I have never heard of this myth.
Is that sentence from it?
The Myth of Sisyphus by Albert Camus, and it is not a sentence from it what I wrote. The myth of Sisyphus is that he is happy.
I love the Myth of Sisyphus. Camus was a great writer and used that myth very well. I agree with him that you can get used to everything and be happy in any situation life brings you.
but I don't think you do...
I remember reading this work by Camus as an undergraduate, as well as others, but that was long ago. In looking at the wikipedia article on it, http://en.wikipedia.org/wiki/The_Myth_of_Sisyphus , I wonder what the word "absurd" really means. Camus rejects solutions provided by other philosophers, but I now wonder if his rejection was correct.
Regarding suicide, this is no longer an option for Sisyphus since he is already dead and is in an eternal hell created by the gods just for him. That realization makes me doubt Camus' conclusions where the consciousness of death is prominent, but I would have to re-read the book.

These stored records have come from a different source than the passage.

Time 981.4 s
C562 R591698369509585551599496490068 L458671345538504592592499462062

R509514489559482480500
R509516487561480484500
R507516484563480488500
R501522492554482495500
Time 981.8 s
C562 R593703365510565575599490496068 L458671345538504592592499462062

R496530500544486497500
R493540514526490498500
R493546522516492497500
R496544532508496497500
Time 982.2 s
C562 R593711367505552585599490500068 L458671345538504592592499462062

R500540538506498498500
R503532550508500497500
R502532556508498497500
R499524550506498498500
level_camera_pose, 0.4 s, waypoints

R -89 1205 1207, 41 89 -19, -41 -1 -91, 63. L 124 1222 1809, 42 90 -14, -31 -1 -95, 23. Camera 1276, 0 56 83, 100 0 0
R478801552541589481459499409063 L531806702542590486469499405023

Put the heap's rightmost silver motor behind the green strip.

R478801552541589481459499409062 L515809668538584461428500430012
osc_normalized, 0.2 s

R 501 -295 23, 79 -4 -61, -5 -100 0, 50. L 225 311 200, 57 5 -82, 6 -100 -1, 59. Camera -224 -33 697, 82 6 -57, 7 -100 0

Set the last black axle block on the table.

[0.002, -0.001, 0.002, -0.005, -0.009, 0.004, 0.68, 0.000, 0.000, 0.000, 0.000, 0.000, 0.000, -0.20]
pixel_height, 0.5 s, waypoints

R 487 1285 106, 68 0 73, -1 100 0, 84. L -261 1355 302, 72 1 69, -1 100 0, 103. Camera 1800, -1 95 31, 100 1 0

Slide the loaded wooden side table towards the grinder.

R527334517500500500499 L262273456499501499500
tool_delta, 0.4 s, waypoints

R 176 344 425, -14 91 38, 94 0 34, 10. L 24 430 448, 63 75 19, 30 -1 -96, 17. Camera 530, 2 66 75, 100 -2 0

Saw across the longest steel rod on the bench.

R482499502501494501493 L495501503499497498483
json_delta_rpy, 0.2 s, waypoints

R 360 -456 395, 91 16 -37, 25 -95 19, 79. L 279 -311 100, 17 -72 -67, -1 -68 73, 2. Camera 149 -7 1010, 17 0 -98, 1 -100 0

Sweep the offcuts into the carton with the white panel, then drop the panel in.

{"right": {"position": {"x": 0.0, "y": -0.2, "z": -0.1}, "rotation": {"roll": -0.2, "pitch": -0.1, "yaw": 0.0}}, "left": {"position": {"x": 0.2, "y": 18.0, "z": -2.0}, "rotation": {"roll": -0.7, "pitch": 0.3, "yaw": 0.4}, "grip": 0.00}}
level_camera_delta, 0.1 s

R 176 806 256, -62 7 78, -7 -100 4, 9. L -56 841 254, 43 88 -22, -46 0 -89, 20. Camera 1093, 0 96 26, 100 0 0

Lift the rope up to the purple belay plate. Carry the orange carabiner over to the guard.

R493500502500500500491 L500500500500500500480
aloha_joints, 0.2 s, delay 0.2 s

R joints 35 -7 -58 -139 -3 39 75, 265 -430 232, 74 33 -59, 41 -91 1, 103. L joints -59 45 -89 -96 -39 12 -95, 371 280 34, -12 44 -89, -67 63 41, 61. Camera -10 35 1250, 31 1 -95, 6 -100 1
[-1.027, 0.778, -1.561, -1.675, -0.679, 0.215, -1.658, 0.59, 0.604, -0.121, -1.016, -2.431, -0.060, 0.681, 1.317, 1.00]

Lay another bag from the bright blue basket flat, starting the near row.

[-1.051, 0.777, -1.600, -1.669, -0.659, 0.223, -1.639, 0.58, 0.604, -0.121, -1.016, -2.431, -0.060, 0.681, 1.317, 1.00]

welll looking at the book and then reading this question
Does the realization of the absurd require suicide?
puts into question what absurd mean.
A world devoid of God does not mean absurd or futile because we do live life without god around on a daily basis.
However about the myth one could presume that Sisyhus would kick the boulder to roll to the other side of the mountain hence ridding Sisyphus of his monotonous forever rolling down boulder.
'can I kick it?!! yes you can' is a song that comes to mind.
A stroke of genius and that's one task out of the way.
A twist on how to kick routine out of its habbit.
I take the Absurd to mean the generally bland.
As cacian mentions, I don't see why Sisyphus couldn't just stop pushing the boulder up the mountain. Even if he could not commit suicide anymore, since he's already dead, what's stopping him from discontinuing his torment? Maybe that would be "suicide" in his hell.
Whether the "absurde" is just blandness as G L Wilson suggests or not makes me wonder if Camus really has anything that is worth writing an essay about. We all have bad days. So what? We'll feel better tomorrow.
In glancing at a French version, the absurd sees to be defined by the following:
Ce divorce entre l'homme et sa vie, l'acteur et son décor, c'est proprement le sentiment de l'absurdité.
This doesn't make a lot of sense to me, but I don't think it would make any more sense to me in English. My question is not so much what this means, but whether there is any point to the essay at all.
One thing I am picking up from the text is a belief, which seems too close to a flip-side of a Christian belief in resurrection, that suicide is a practical way to achieve nothingness (le néant).
Sisyphus has his honour that is all.
If I may, the absurd is representative of a meaninglness reality. It coincides with the falsehoods of civilization and the several synthetic facades that have dominated the ideals of mainstream consciousness. The individual phsyci has often been succumbed by misconception and egotistical bickering. Albert Camus reflects upon the absurdity of self-delusion, which is thence the purpose of Sisyphus. Sisyphus is bound to perpetual torment, it never ceases. The central character of the tale, Sisyphus, is representative of the absurd hero, and in a broader spectrum humanity itself. We as a species continuously attempt to alter the inevitable, but unfortunately the reality to which we are linked will never cease to persist. The boulder continues to tumble down a path, built upon a hope and only in the midst of the occasion where everything reverts back to the former do we recognize the obscurity of our place within the universe.
Those that take the Absurd onto themselves are considered normal.